I can’t understand all the why’s behind the what’s during this season of my life, but I have to learn to not just accept it and say the Lord knows and He is going to bring me out, but I have to rejoice (not just lip service) even in this because it is ultimately about God getting the glory and Him perfecting me.

So this takes me back to the scripture that was ringing in my spirit yesterday, I looked it up and found that it was Isaiah 53:10,“But it was the LORD’s good plan to crush him and fill him with grief (Speaking of Jesus). Yet when his life is made an offering for sin, he will have a multitude of children, many heirs. He will enjoy a long life, and the LORD’s plan will prosper in his hands. 11 When he sees all that is accomplished by his anguish, he will be satisfied. And because of what he has experienced, my righteous servant will make it possible for many to be counted righteous, for he will bear all their sins.   God could rejoice in what Jesus went through because He knew what the end was going to be…my salvation, our salvation. Jesus’ story did not end in suffering, it ended in triumph!  God provided an awesome example for me to REJOICE IN THE MIDST OF THE SUFFERING.  It was easy for me to speak faith when all of this began. I thought it would end just as quickly as it started but this is not the case.  Isaiah is still in the hospital, and even after he comes out, there is much adjusting that we will have to do.  There is also another surgery awaiting him when he gets a little older to reconnect his intestines.   I don’t know all the details of Isaiah’s story and what God has in store for him, but I must learn to press pass my feelings and begin to rejoice as I am in the MIDST OF IT because in the end God and God alone will get all the glory!  Can I live at this place EVERYDAY as I wait for the full manifestation of Isaiah’s healing?  I pray for the grace to do just that.

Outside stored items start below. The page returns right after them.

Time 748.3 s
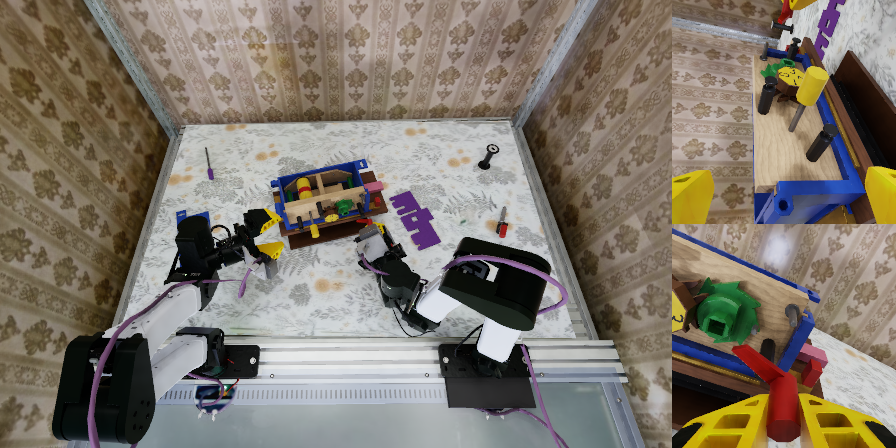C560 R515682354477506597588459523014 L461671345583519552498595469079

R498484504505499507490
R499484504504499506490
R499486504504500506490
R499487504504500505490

One of THOSE Kind of People

I happen to be one of THOSE  kind of people.

You know…

The kind that are narrow minded and are fully convinced that Jesus is the only way.

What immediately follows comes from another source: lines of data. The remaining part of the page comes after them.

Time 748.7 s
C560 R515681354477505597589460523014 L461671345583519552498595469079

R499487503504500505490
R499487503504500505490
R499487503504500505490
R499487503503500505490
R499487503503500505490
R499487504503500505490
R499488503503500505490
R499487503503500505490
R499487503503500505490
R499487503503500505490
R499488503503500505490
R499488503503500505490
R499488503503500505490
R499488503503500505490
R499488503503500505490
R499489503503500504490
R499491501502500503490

One of those that get to shouting loud and dancing in church when they reflect on where God brought them from.

The kind you avoid talking to & screen their calls if you are not in the mood for all that Jesus talk

You see, to understand who I AM

You have to understand who I WAS

I used to be one of THOSE kind of people

You know…

The kind that knew the truth but chose not to live it

One of those that were in church but not in Christ

The kind that would prefer to pretend that all was well but falling apart on the inside

But today

I lift my hands and shout with everything that is within me


Yeah , without apology

I happen to be one of THOSE KIND OF PEOPLE!